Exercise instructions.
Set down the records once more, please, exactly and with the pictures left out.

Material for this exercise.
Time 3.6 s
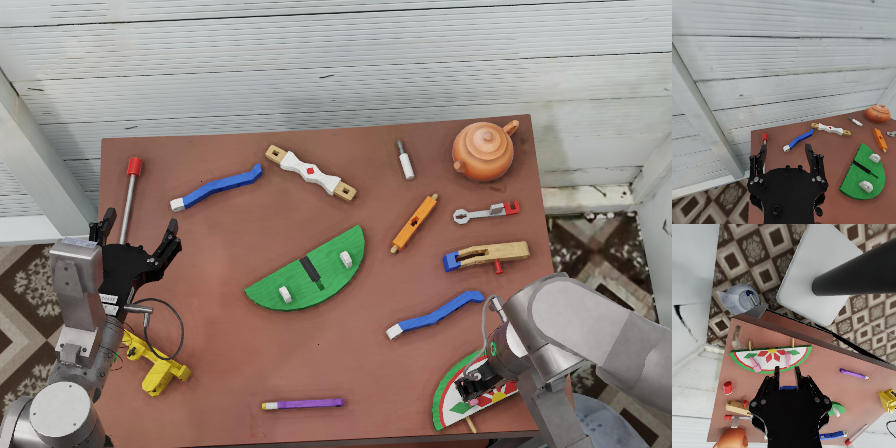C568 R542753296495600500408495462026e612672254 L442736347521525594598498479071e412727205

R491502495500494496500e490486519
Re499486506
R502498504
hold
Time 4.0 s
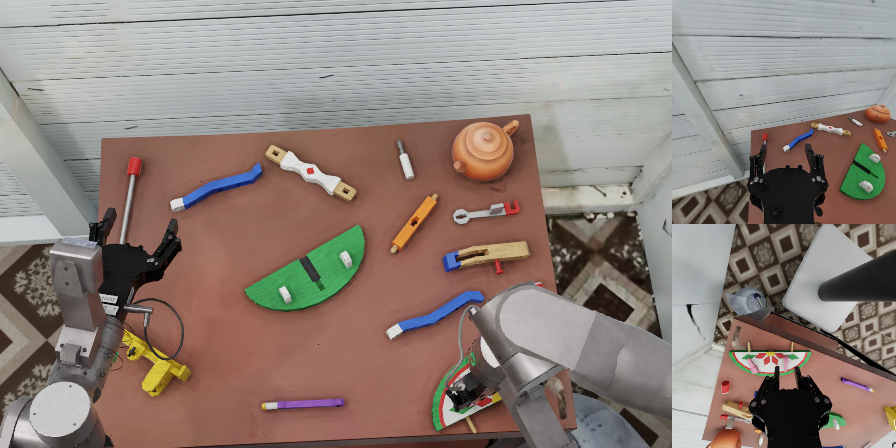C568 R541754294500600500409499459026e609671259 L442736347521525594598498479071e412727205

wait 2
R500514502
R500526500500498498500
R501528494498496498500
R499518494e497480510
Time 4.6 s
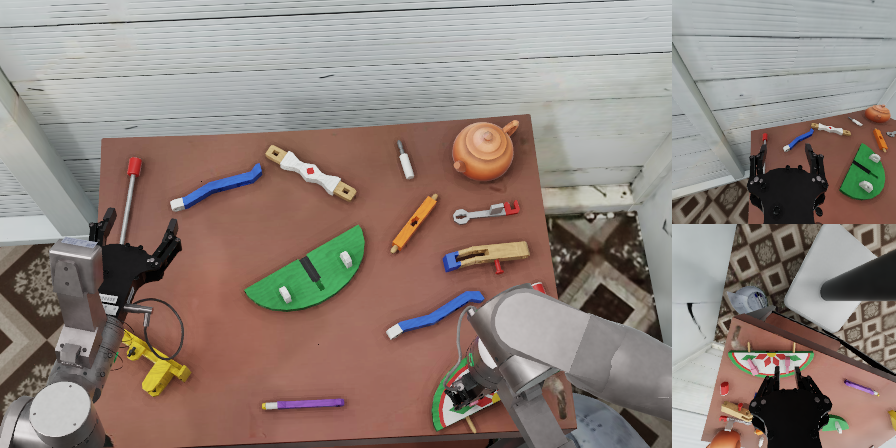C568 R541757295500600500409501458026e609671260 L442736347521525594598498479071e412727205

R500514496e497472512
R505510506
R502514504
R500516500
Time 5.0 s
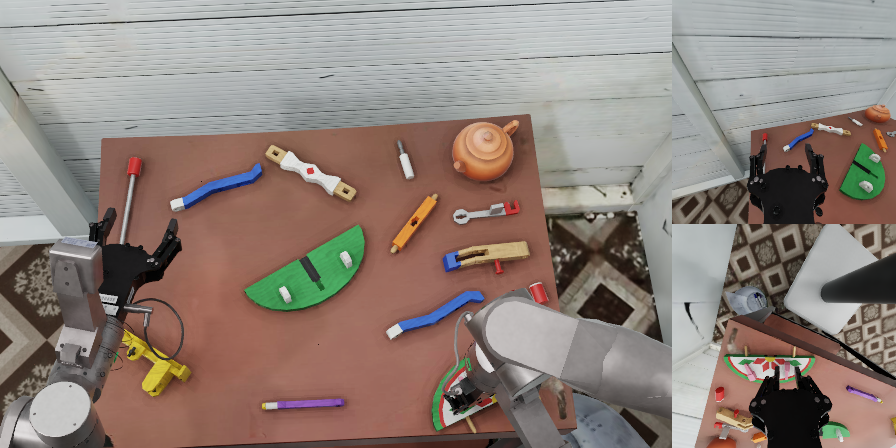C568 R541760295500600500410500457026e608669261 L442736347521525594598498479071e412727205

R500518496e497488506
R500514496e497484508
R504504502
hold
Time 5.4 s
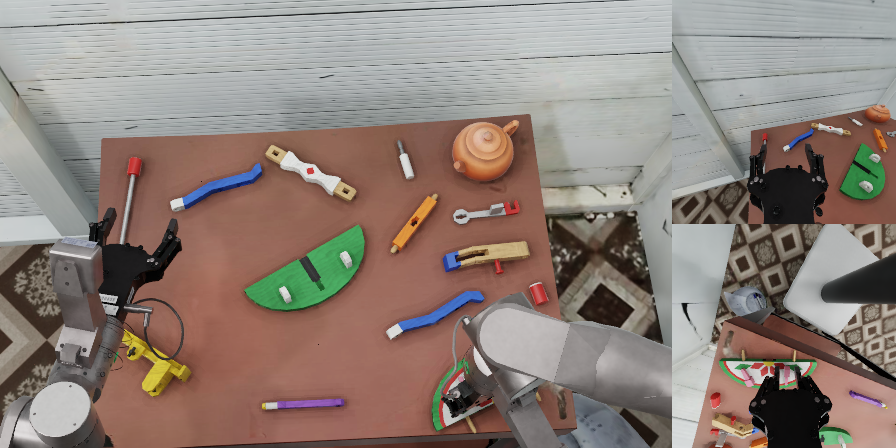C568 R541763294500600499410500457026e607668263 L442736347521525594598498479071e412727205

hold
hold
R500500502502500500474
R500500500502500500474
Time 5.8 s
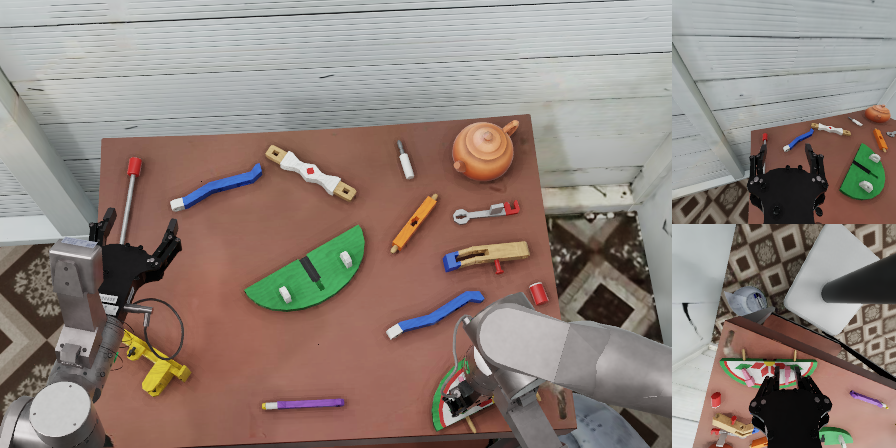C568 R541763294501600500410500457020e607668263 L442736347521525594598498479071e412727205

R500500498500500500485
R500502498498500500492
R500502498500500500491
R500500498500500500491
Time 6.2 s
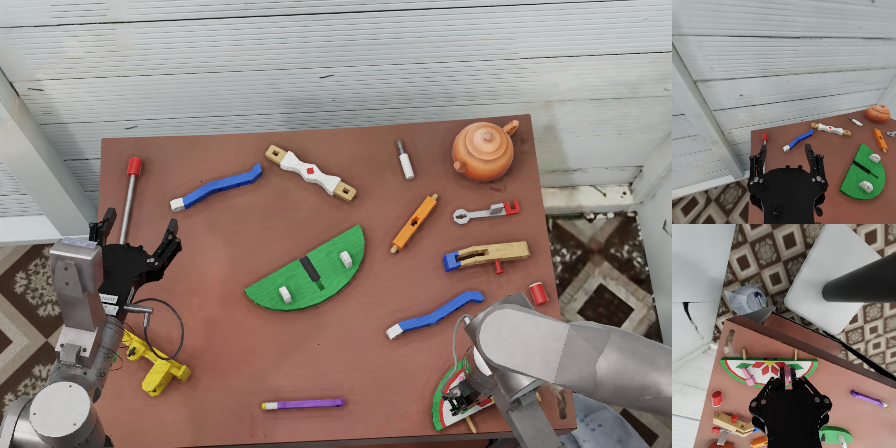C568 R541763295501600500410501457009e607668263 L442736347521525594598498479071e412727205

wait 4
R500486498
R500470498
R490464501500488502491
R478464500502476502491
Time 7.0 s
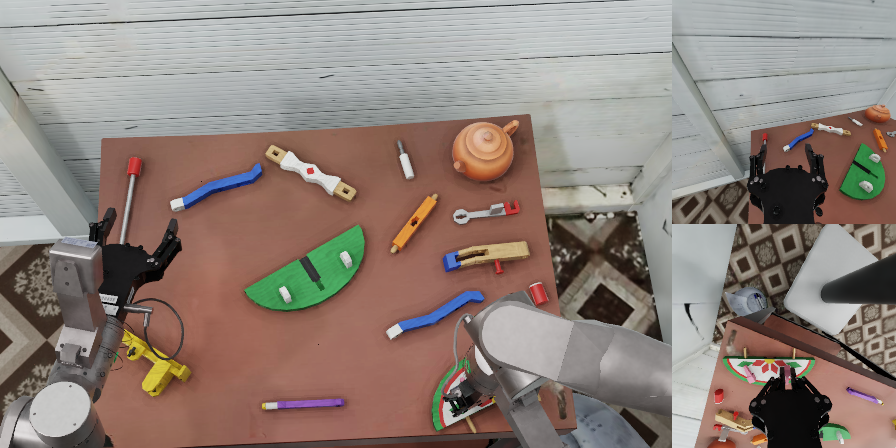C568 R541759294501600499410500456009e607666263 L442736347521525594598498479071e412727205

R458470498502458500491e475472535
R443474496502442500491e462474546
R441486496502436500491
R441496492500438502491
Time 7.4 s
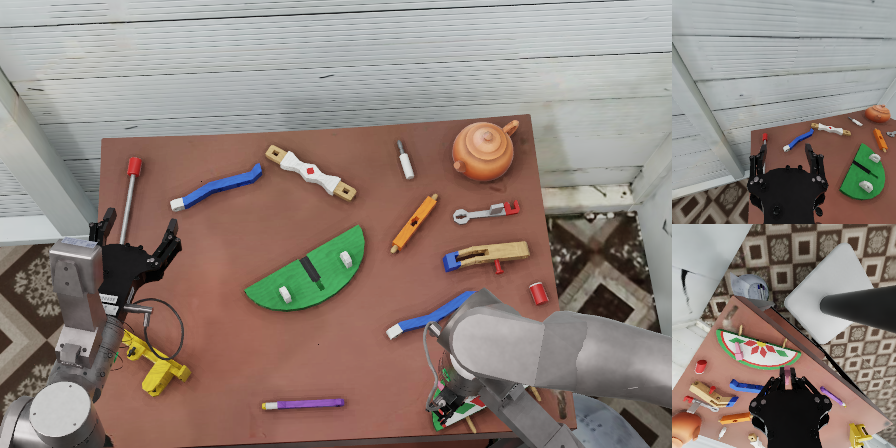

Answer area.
Time 3.6 s
C568 R542753296495600500408495462026e612672254 L442736347521525594598498479071e412727205

R491502495500494496500e490486519
Re499486506
R502498504
hold
Time 4.0 s
C568 R541754294500600500409499459026e609671259 L442736347521525594598498479071e412727205

wait 2
R500514502
R500526500500498498500
R501528494498496498500
R499518494e497480510
Time 4.6 s
C568 R541757295500600500409501458026e609671260 L442736347521525594598498479071e412727205

R500514496e497472512
R505510506
R502514504
R500516500
Time 5.0 s
C568 R541760295500600500410500457026e608669261 L442736347521525594598498479071e412727205

R500518496e497488506
R500514496e497484508
R504504502
hold
Time 5.4 s
C568 R541763294500600499410500457026e607668263 L442736347521525594598498479071e412727205

hold
hold
R500500502502500500474
R500500500502500500474
Time 5.8 s
C568 R541763294501600500410500457020e607668263 L442736347521525594598498479071e412727205

R500500498500500500485
R500502498498500500492
R500502498500500500491
R500500498500500500491
Time 6.2 s
C568 R541763295501600500410501457009e607668263 L442736347521525594598498479071e412727205

wait 4
R500486498
R500470498
R490464501500488502491
R478464500502476502491
Time 7.0 s
C568 R541759294501600499410500456009e607666263 L442736347521525594598498479071e412727205

R458470498502458500491e475472535
R443474496502442500491e462474546
R441486496502436500491
R441496492500438502491
Time 7.4 s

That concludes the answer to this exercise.